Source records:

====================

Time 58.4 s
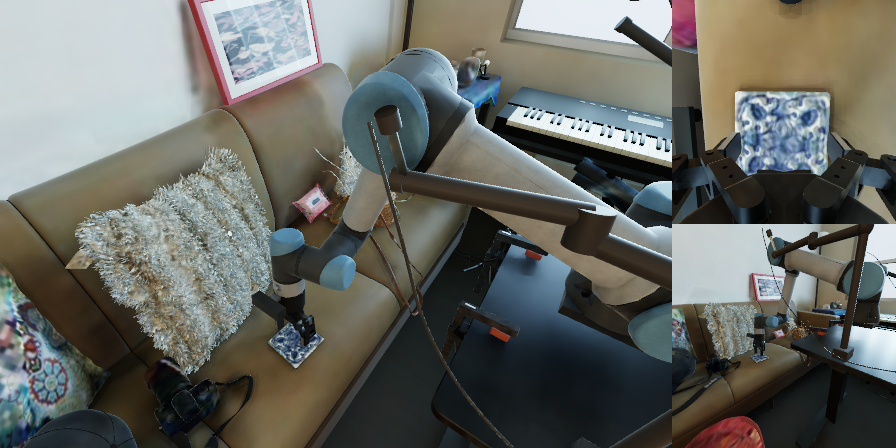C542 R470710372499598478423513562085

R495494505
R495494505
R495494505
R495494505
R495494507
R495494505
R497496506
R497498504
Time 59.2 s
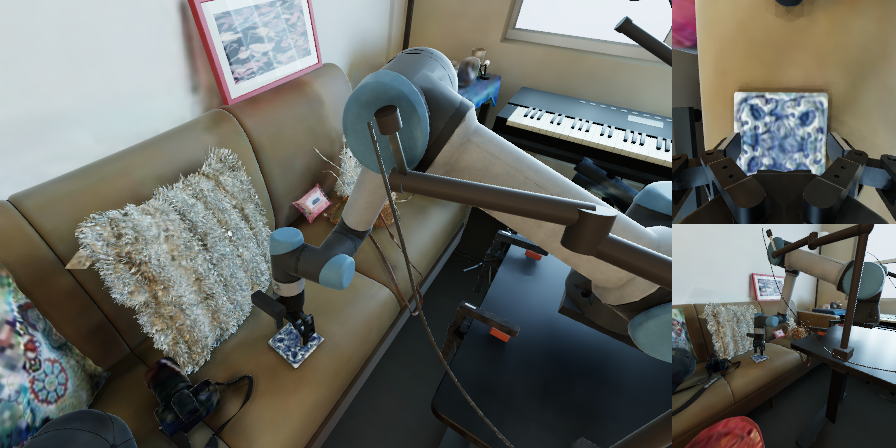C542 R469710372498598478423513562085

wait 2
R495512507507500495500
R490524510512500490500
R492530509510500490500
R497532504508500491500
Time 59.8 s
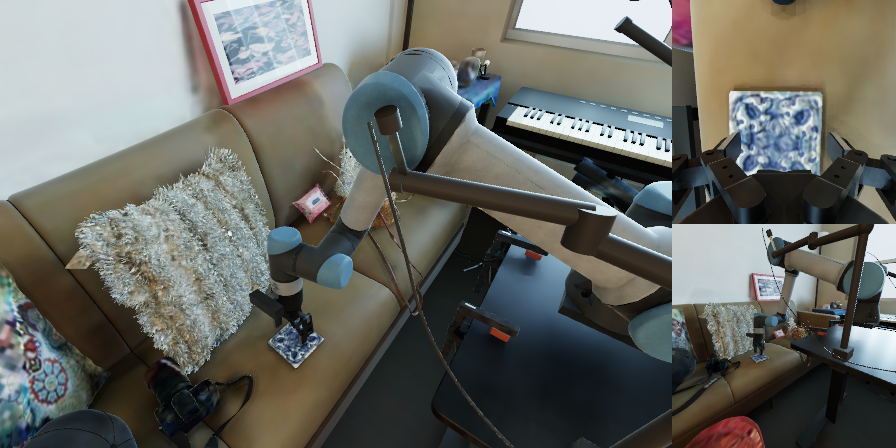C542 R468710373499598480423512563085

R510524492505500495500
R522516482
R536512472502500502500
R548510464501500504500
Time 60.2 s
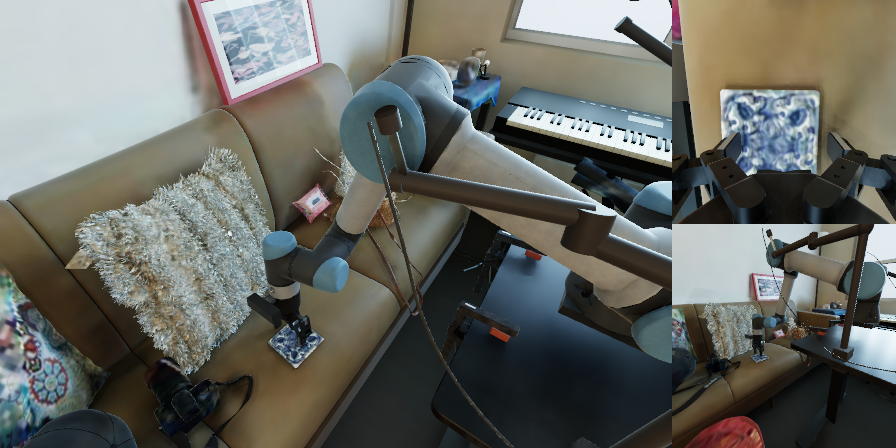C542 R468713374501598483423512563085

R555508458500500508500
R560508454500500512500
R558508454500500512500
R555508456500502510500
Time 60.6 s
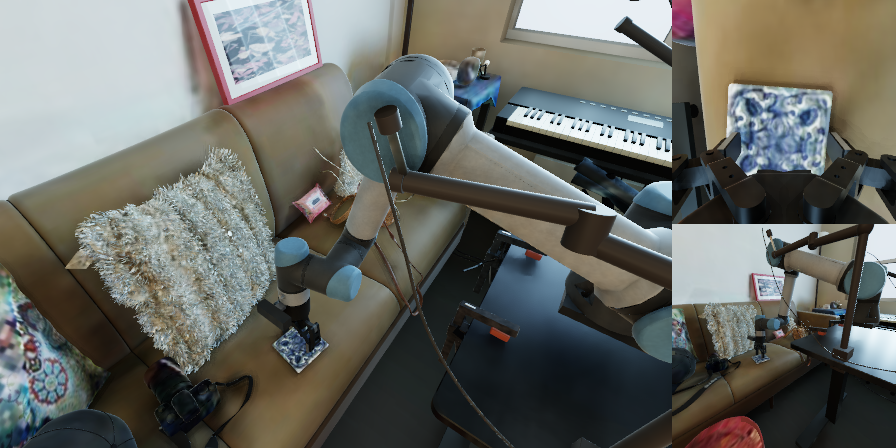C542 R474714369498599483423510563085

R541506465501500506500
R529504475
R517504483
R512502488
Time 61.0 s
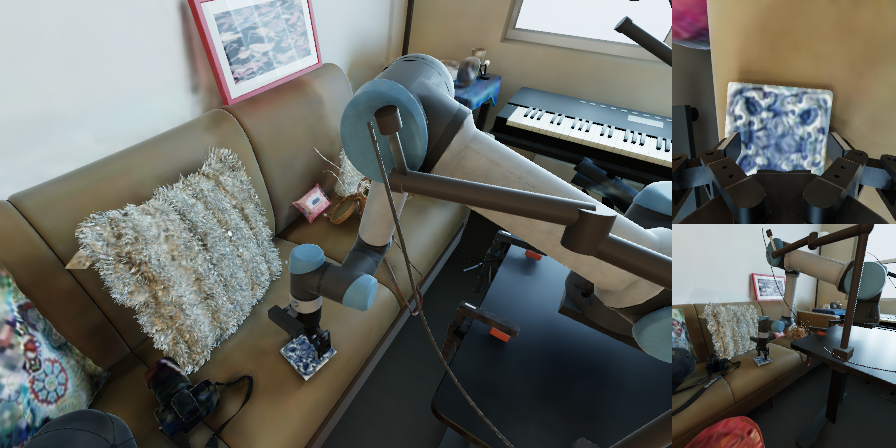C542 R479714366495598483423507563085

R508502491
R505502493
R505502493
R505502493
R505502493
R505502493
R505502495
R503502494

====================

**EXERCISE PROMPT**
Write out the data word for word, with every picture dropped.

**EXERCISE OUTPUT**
Time 58.4 s
C542 R470710372499598478423513562085

R495494505
R495494505
R495494505
R495494505
R495494507
R495494505
R497496506
R497498504
Time 59.2 s
C542 R469710372498598478423513562085

wait 2
R495512507507500495500
R490524510512500490500
R492530509510500490500
R497532504508500491500
Time 59.8 s
C542 R468710373499598480423512563085

R510524492505500495500
R522516482
R536512472502500502500
R548510464501500504500
Time 60.2 s
C542 R468713374501598483423512563085

R555508458500500508500
R560508454500500512500
R558508454500500512500
R555508456500502510500
Time 60.6 s
C542 R474714369498599483423510563085

R541506465501500506500
R529504475
R517504483
R512502488
Time 61.0 s
C542 R479714366495598483423507563085

R508502491
R505502493
R505502493
R505502493
R505502493
R505502493
R505502495
R503502494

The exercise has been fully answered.